Doch so viele Helme ich auch auf mich stülpe, sie alle haben einen Nachteil: Keiner passt. Jedenfalls nicht richtig. Seit Vater Staat nach meinen Diensten verlangte und mich Helme in Olivgrün tragen hieß, weiß ich, dass mein Schädel nur mit Hutgröße 63 angemessen bedeckt ist. Das ist mindestens ein Zentimeter mehr als der deutsche Durchschnittsklotzkopf. Schon aus dem Styroporfutter des alten Helms musste ich ein Stück Stirnschutz heraussäbeln, damit er kopfschmerzfrei zu fahren war.
„Du kannst den Schuberth doch mal aufsetzen, dann weißt du wenigstens, dass selbst der nicht passt“, empfiehlt die hilfreiche Verkaufsfee. Na schön, was habe ich zu verlieren. Das silberne Spitzenmodell, garantiert Made in Germany, wird aus dem oberen Regal geholt. Klapp, sagt das Visier. Um mich herum wird es still.
„Verdammt“, sage ich.
Denn sonst gibt es auch nichts zu sagen. Er sitzt, er passt, er umschmeichelt meinen Schädel so perfekt, als hätte jemand heimlich einen Gipsabdruck genommen, damals im Kreiswehrersatzamt 1989.

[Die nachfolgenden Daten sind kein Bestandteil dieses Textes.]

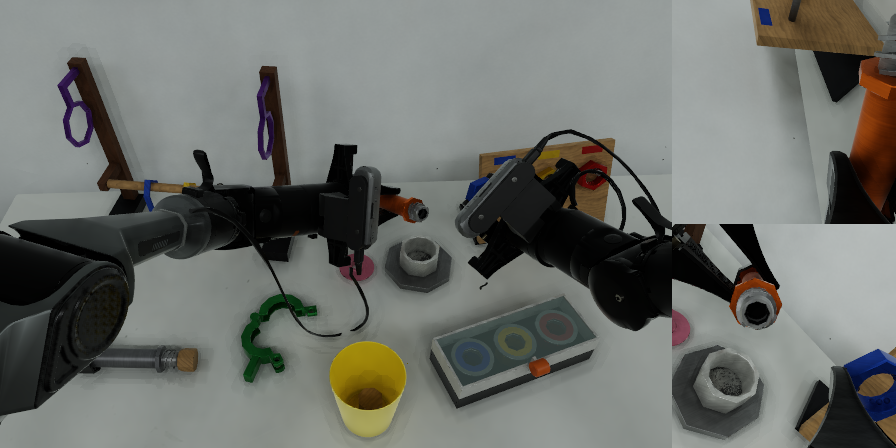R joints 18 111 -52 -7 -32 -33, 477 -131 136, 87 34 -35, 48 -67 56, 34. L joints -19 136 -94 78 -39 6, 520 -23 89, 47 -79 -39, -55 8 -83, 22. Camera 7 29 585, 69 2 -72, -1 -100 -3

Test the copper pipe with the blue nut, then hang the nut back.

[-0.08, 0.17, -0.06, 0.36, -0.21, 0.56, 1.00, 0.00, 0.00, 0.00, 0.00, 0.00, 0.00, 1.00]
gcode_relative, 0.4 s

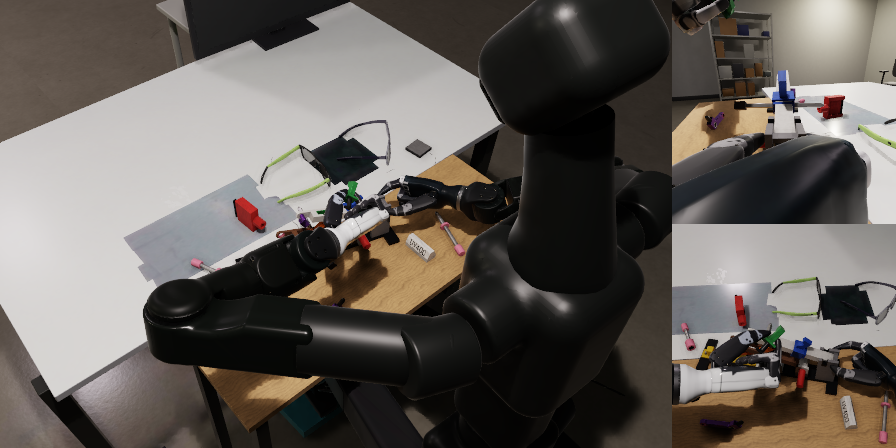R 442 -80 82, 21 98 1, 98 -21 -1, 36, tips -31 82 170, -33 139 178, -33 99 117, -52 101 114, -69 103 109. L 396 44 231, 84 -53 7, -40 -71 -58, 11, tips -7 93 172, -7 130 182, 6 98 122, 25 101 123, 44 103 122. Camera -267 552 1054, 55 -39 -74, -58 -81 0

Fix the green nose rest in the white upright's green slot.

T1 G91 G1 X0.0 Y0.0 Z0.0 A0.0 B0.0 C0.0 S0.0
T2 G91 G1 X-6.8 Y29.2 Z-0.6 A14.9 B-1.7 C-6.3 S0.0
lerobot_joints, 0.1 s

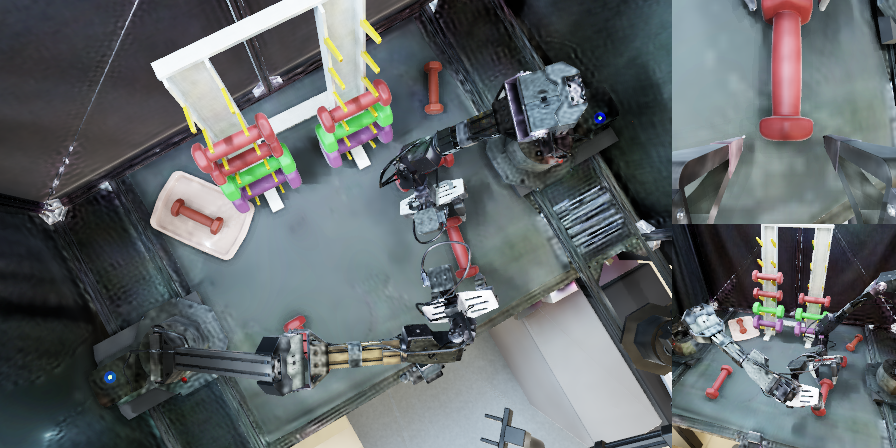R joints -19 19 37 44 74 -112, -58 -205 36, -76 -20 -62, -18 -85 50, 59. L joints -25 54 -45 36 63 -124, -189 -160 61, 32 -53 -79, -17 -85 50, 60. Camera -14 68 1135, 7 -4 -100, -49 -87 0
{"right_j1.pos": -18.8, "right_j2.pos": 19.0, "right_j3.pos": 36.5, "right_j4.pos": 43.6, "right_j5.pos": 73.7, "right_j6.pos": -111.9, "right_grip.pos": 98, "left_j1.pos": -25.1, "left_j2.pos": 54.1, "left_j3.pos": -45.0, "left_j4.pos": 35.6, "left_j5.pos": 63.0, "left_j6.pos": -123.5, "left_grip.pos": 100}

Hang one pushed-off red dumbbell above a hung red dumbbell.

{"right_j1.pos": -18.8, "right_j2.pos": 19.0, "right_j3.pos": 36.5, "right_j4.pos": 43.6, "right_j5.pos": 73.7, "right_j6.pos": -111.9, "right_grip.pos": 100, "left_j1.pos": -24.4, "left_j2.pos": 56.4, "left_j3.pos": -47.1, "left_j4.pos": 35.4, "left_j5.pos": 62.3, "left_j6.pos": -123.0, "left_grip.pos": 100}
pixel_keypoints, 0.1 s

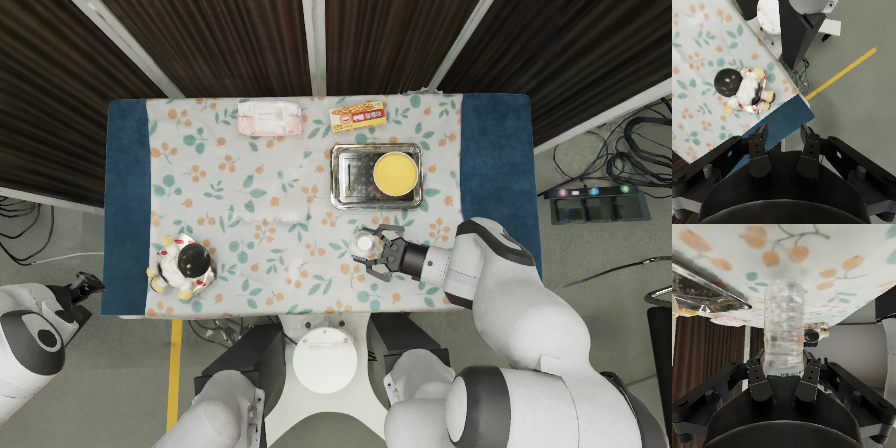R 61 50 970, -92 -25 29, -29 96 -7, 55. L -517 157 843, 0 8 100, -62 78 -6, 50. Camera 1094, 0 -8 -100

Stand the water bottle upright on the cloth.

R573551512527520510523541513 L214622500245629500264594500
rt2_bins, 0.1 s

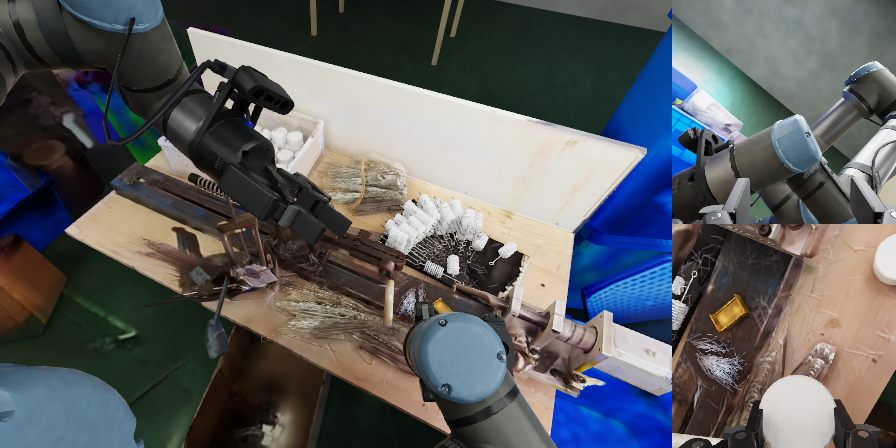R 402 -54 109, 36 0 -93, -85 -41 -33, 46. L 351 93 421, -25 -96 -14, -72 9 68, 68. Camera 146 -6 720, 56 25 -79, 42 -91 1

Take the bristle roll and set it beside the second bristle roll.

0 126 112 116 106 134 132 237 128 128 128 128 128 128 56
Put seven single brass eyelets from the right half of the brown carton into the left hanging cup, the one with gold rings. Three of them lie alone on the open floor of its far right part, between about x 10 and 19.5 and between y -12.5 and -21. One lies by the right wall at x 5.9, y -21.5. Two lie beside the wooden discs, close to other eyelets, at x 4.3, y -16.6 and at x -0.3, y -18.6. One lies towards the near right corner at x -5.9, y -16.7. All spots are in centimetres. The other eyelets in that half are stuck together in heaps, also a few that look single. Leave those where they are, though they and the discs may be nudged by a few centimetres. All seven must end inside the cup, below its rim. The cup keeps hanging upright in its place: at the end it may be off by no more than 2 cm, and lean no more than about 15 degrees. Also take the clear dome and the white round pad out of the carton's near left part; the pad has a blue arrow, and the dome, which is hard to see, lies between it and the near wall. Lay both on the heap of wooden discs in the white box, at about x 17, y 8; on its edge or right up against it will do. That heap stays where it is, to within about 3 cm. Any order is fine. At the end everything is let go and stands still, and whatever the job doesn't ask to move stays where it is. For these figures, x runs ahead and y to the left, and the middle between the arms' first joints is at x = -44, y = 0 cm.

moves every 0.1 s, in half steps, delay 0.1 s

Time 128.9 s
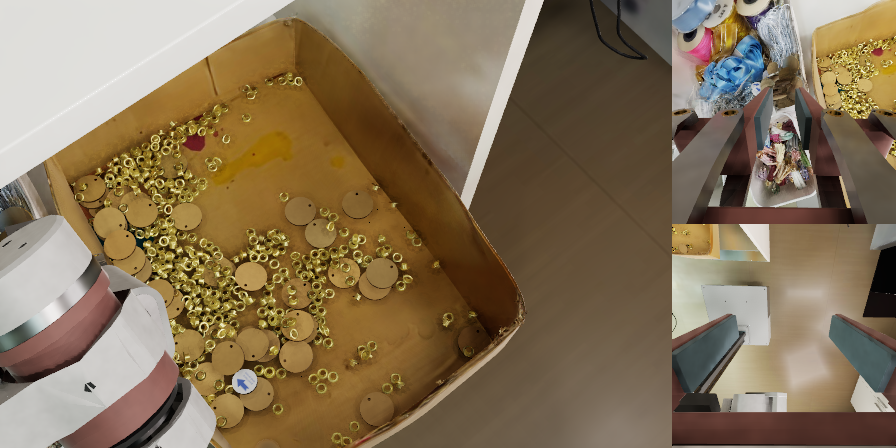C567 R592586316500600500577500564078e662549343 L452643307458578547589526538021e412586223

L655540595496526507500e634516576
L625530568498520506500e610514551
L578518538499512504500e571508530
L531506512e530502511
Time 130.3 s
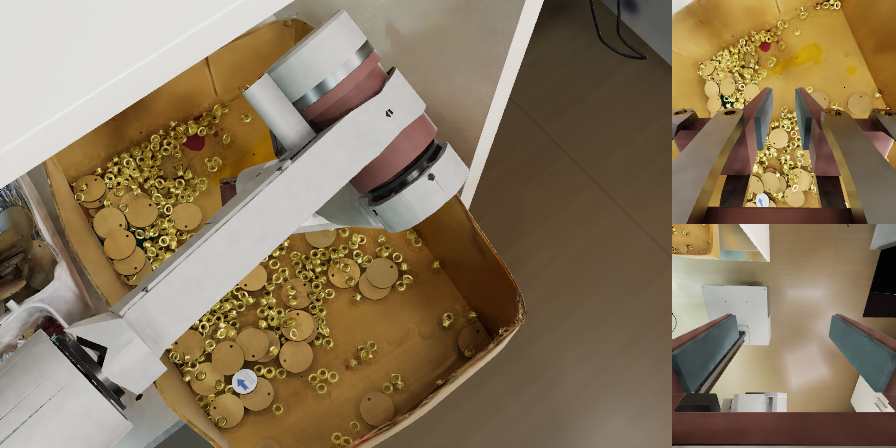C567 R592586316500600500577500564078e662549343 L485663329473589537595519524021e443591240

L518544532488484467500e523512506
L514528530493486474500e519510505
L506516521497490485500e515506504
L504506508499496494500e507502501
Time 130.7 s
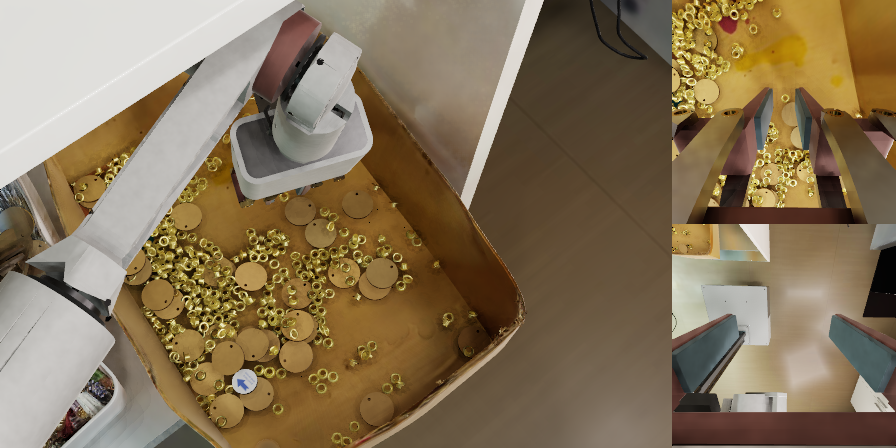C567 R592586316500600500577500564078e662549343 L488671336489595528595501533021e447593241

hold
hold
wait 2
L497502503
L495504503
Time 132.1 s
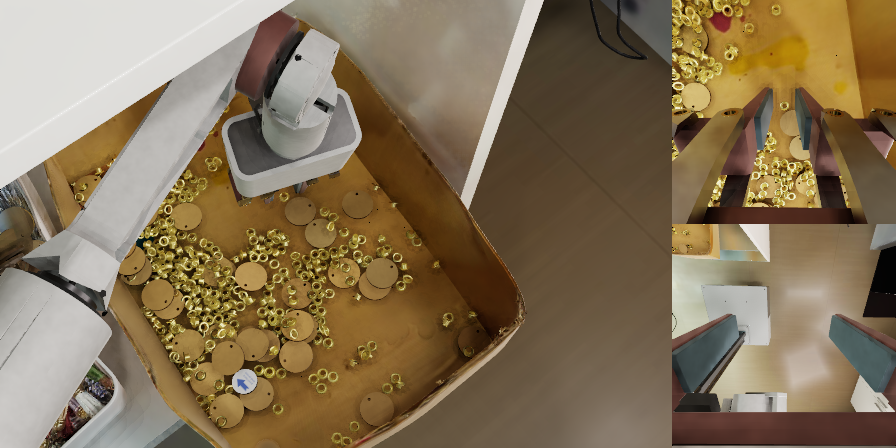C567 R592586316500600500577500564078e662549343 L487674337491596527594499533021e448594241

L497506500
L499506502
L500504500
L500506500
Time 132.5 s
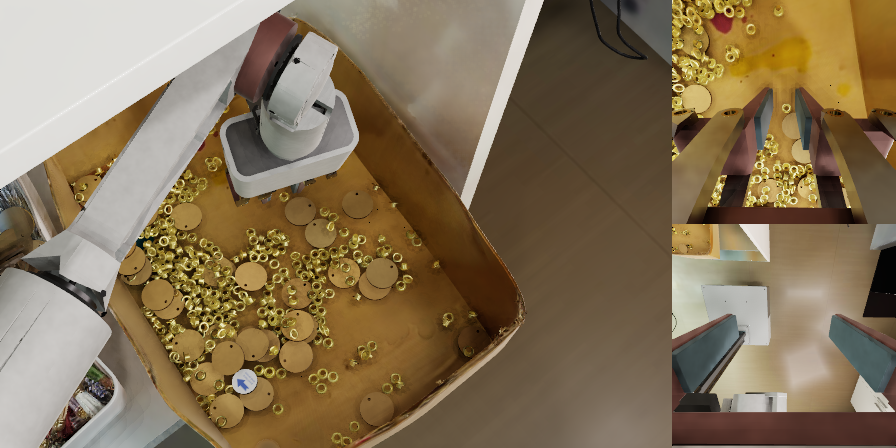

„Das nehme ich dir jetzt ein kleines bisschen übel“, grummele ich die Fee an. „Weißt du eigentlich, dass wir gerade eine Zwanzig-Prozent-Rabattaktion haben?“, flötet sie siegessicher zurück.
Nun ja. Da ist er also. Doppelt so teuer wie einkalkuliert ist immerhin nicht dreimal so teuer. Außerdem, und letztlich kann man auch dieser Plattitüde diesem klugen Spruch nicht widersprechen: Außerdem hat man schließlich nur einen Kopf.
Nicht schlecht, ein C3 also. Nobel geht die Welt zugrunde *fg* Aber ernsthaft: ich kann es gut nachvollziehen.
Geplant war das nicht… aber es war wirklich der einzige, der passte. Und dann findet man plötzlich noch mehr Vernunftgründe: Crashsicherheit, Geräuscharmut, Tragekomfort, das beschlagfreie Visier…
Und während der Fahrt ist das Ding echt ein Hammer. Klare Note eins. Da zieht nichts, da drückt nichts, da beschlägt nichts.
hihi. sehr fein. karte zieht durch, zwei monatssaläre wech. abfahn!